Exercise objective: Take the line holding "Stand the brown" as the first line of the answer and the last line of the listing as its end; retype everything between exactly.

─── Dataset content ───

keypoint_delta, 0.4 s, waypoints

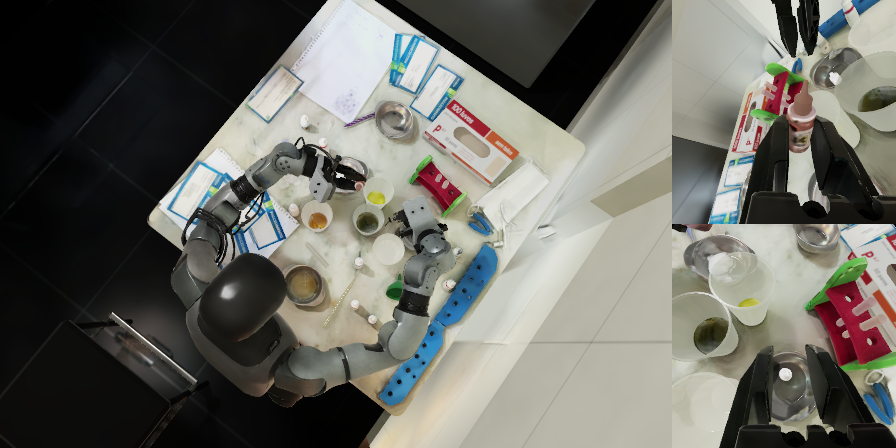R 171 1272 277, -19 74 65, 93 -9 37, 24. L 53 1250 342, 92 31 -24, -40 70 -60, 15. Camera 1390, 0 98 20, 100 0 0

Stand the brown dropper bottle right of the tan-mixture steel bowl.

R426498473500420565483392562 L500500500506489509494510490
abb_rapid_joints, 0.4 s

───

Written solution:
Stand the brown dropper bottle right of the tan-mixture steel bowl.

R426498473500420565483392562 L500500500506489509494510490
abb_rapid_joints, 0.4 s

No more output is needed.